Defendant BJ Thomas contends that Jimmy Mayer "testified about the transactions which involved B.J. Thomas where a person named Falco, whom Jimmy Mayer only met once in his life, provided the marijuana in the transaction. Thereafter, Jimmy Mayer's girlfriend testified that Mayer knew Falco from more that [sic] one transaction." See id. at ¶ 8. He also notes that the Court allowed "Dustin Rose and Michael Hagen . . . to testify to hearsay under the 'conspiracy' exception to the hearsay rule." See id. at ¶ 9. Defendant BJ Thomas asserts that the Court erred in allowing the Government to elicit this testimony because "[s]everal of the persons who were said to have spoken of the moving defendant were not called by the government to testify. None of them were shown to be unavailable, and the moving defendant had no opportunity to cross-examine any of them." See id. at ¶ 10.
To support his argument that the Court improperly admitted this testimony, Defendant BJ Thomas cites Crawford v. Washington, 541 U.S. 36 (2004), and Davis v.
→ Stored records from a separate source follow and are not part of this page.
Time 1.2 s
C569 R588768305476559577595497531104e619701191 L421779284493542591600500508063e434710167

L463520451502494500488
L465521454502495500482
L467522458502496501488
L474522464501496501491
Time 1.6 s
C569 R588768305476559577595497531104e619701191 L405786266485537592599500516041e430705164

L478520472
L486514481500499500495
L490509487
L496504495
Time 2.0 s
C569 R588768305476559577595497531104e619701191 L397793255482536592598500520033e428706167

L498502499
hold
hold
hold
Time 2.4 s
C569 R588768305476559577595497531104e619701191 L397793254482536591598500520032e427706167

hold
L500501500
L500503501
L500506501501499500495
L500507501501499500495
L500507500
Washington, 126 S. Ct. 2266 (2006), for the propositions that the Sixth Amendment's Confrontation Clause "bars '. . . admission of testimonial statements of a witness who did not appear at trial unless he was unavailable to testify and the defendant had a prior opportunity for cross-examination' . . . [and that] '. . . even if the Sixth Amendment is not solely concerned with testimonial hearsay, that is its primary object, and interrogations by law enforcement officers fall squarely within that class.'" See Jacobs Aff. at ¶¶ 12-13 (quotations omitted).
Defendant BJ Thomas also relies upon two Second Circuit decisions to support his argument that the Court should have precluded the statements of his coconspirators — Mungo v. Duncan, 393 F.3d 327 (2d Cir. 2004), and United States v. Martinez, 413 F.3d 239 (2d Cir. 2005). However, neither of these cases is dispositive. Although both of these cases discussed the Supreme Court's holding in Crawford, the issue in Mungo was whether Crawford applied retroactively on collateral review, and the issue in Martinez was whether the constitutional right of confrontation bars the consideration of hearsay testimony at the sentencing proceeding. The Second Circuit answered both of these questions in the negative.
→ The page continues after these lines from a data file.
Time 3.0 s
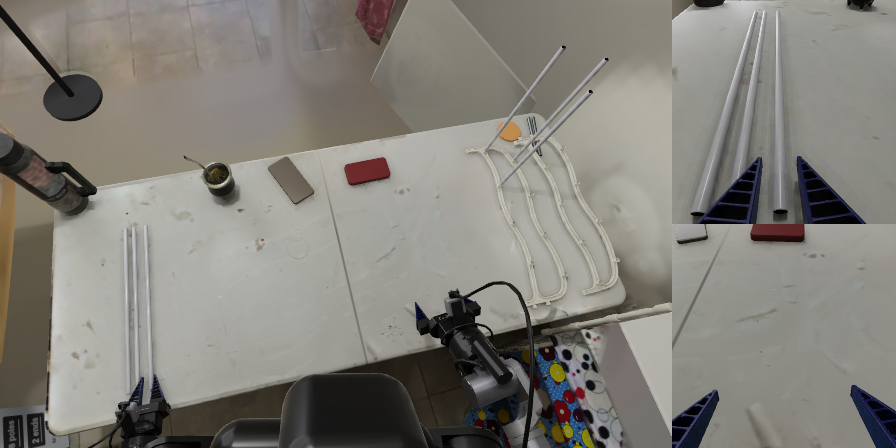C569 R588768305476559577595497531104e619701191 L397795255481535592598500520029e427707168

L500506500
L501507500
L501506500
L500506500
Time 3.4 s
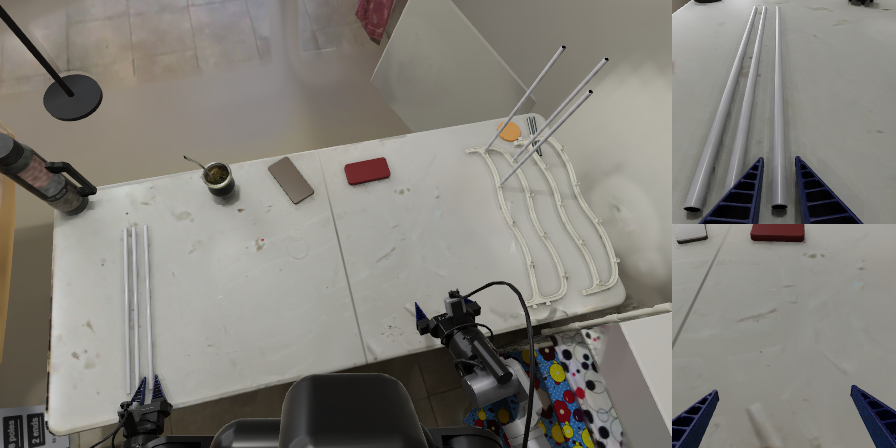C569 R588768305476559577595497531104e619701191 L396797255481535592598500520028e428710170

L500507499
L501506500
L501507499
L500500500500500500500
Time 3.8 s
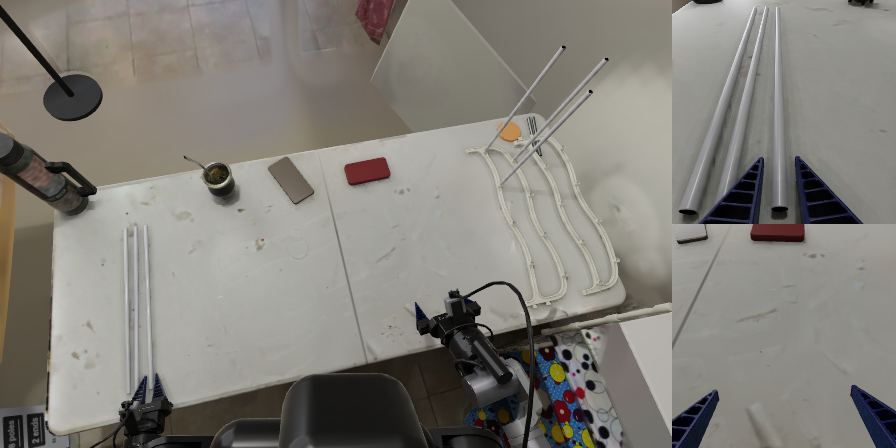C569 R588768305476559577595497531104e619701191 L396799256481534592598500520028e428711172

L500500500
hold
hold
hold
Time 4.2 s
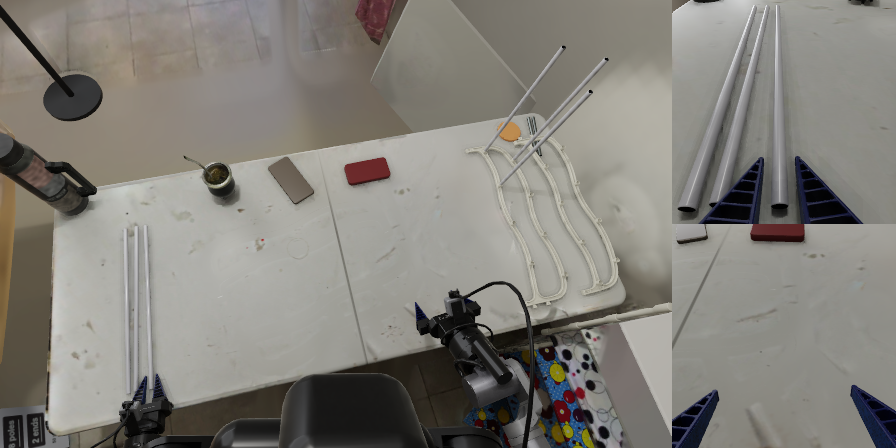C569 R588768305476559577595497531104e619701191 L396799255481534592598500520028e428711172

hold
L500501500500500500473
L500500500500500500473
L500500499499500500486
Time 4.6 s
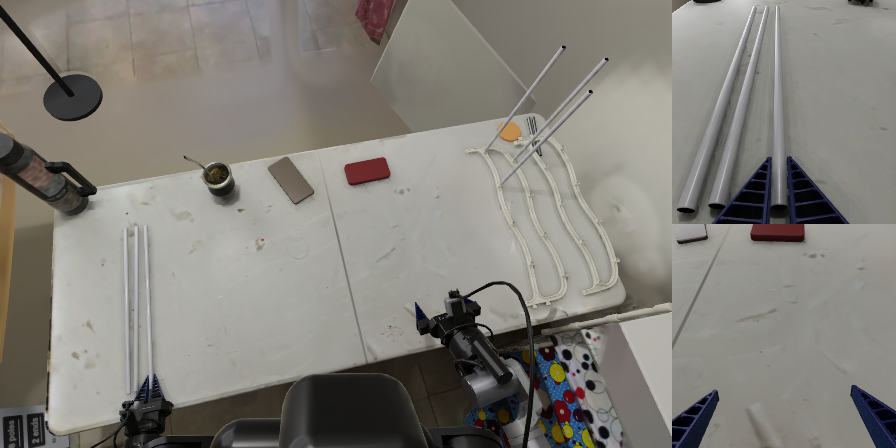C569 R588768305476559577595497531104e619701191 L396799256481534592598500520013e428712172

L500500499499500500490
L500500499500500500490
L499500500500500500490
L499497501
Defendant BJ Thomas correctly quotes the Supreme Court's holding in Crawford. See Crawford, 541 U.S. at 53-54. His application of this holding to the statements at issue, however, is erroneous for several reasons. First of all, as the Crawford Court noted, "statements in furtherance of a conspiracy" are "by their nature . . . not testimonial." Id. at 55 (emphasis added). Second, as the Second Circuit explained in Mungo, " Crawford did not rule on whether the Confrontation Clause has any application to nontestimonial hearsay." Mungo, 393 F.3d at 336 n. 7 (citing Crawford, 124 S. Ct. at 1369-70). Recently, however, in Davis, the Supreme Court answered the question that Crawford left unanswered, stating that "[i]t is the testimonial character of the statement that separates it from other hearsay that, while subject to traditional limitations upon hearsay evidence, is not subject to the Confrontation Clause." Davis, 126 S. Ct. at 2273. Finally, under Rule 801(d)(2)(E) of the Federal Rules of Evidence, "a statement by a coconspirator of a party during the course and in furtherance of [a] conspiracy" is not considered hearsay. Fed.R.Evid. 801(d)(2)(E).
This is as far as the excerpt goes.